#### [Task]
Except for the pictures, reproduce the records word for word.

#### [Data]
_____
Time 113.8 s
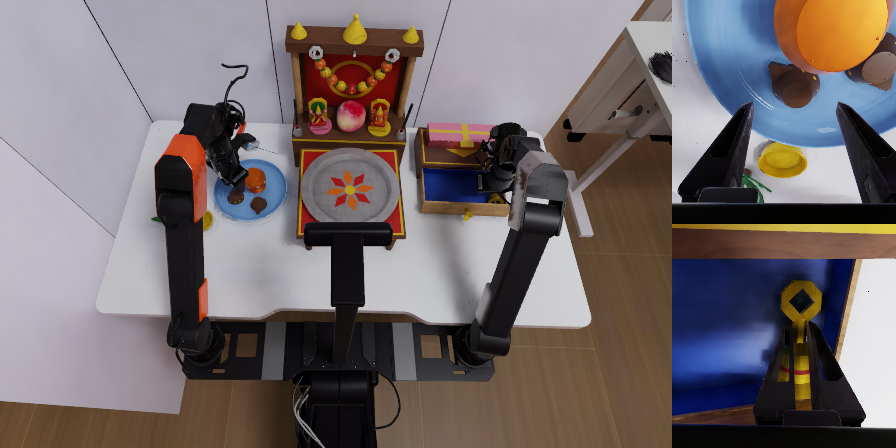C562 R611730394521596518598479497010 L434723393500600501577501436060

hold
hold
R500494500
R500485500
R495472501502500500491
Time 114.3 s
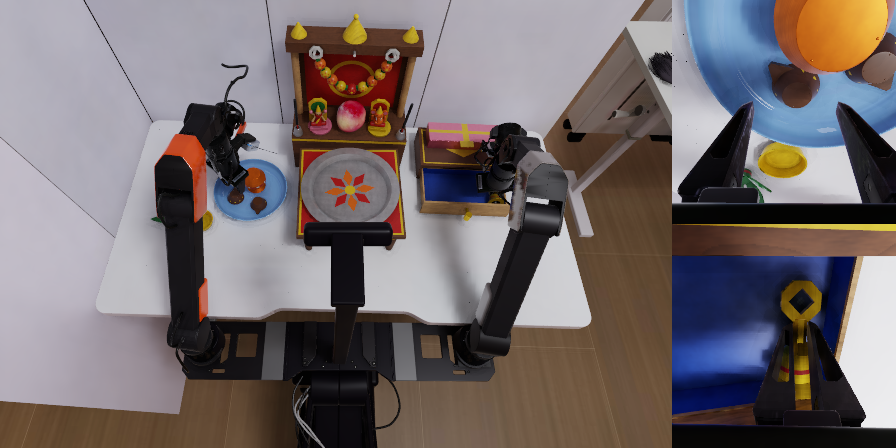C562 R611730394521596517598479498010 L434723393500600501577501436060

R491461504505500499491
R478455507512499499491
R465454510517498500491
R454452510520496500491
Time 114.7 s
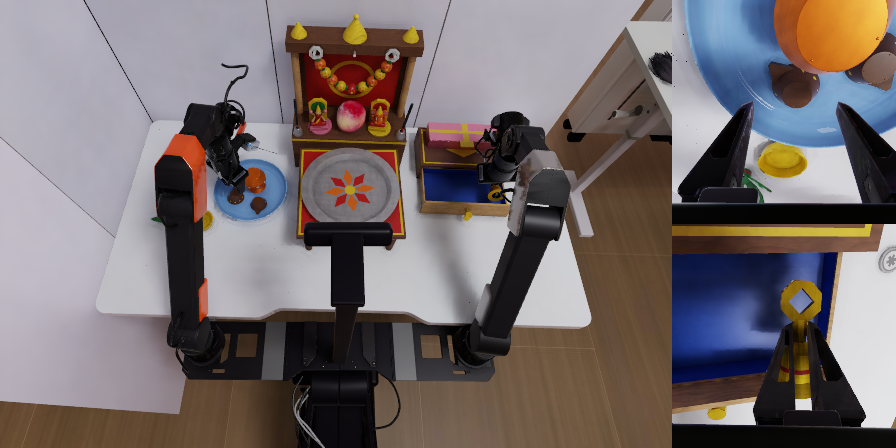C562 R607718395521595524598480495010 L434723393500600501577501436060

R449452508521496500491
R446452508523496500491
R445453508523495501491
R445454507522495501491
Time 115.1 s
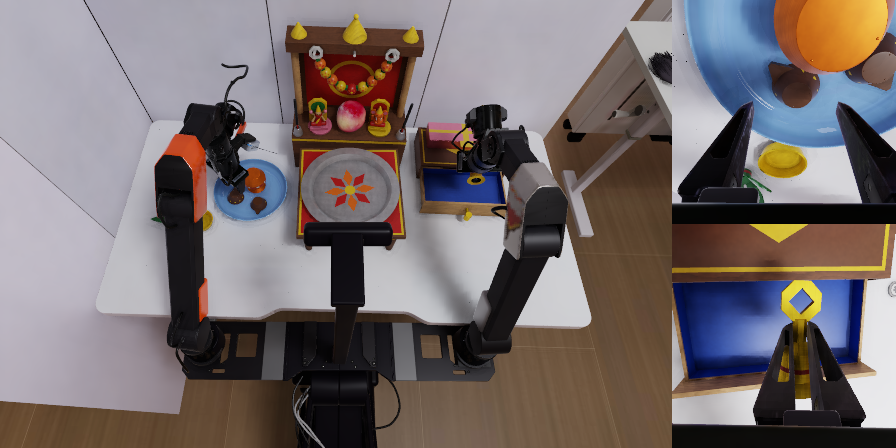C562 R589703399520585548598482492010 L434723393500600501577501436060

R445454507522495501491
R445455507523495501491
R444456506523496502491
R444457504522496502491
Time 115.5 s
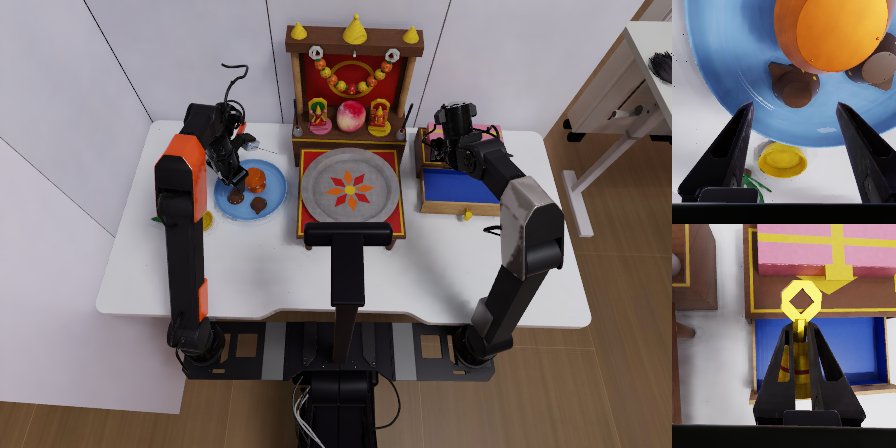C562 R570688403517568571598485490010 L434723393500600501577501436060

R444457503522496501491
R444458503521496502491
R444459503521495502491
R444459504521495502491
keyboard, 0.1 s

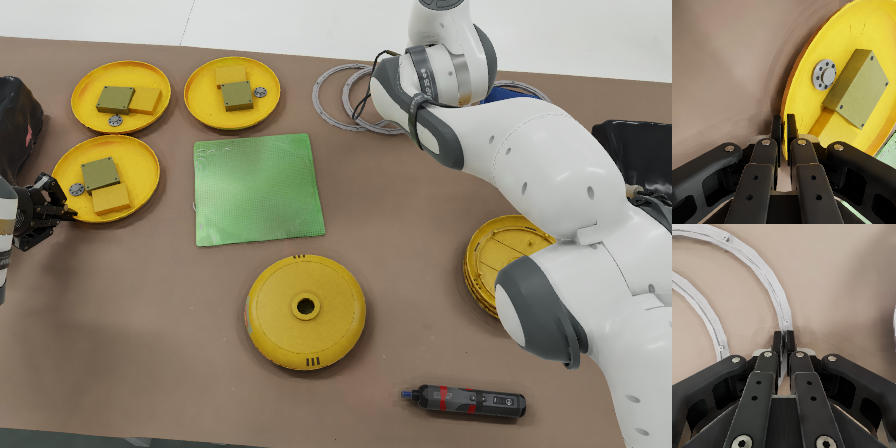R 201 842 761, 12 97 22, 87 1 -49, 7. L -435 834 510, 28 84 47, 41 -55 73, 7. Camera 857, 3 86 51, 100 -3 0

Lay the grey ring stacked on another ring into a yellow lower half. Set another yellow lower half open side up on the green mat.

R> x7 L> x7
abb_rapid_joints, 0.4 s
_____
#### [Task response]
Time 113.8 s
C562 R611730394521596518598479497010 L434723393500600501577501436060

hold
hold
R500494500
R500485500
R495472501502500500491
Time 114.3 s
C562 R611730394521596517598479498010 L434723393500600501577501436060

R491461504505500499491
R478455507512499499491
R465454510517498500491
R454452510520496500491
Time 114.7 s
C562 R607718395521595524598480495010 L434723393500600501577501436060

R449452508521496500491
R446452508523496500491
R445453508523495501491
R445454507522495501491
Time 115.1 s
C562 R589703399520585548598482492010 L434723393500600501577501436060

R445454507522495501491
R445455507523495501491
R444456506523496502491
R444457504522496502491
Time 115.5 s
C562 R570688403517568571598485490010 L434723393500600501577501436060

R444457503522496501491
R444458503521496502491
R444459503521495502491
R444459504521495502491
keyboard, 0.1 s

R 201 842 761, 12 97 22, 87 1 -49, 7. L -435 834 510, 28 84 47, 41 -55 73, 7. Camera 857, 3 86 51, 100 -3 0

Lay the grey ring stacked on another ring into a yellow lower half. Set another yellow lower half open side up on the green mat.

R> x7 L> x7
abb_rapid_joints, 0.4 s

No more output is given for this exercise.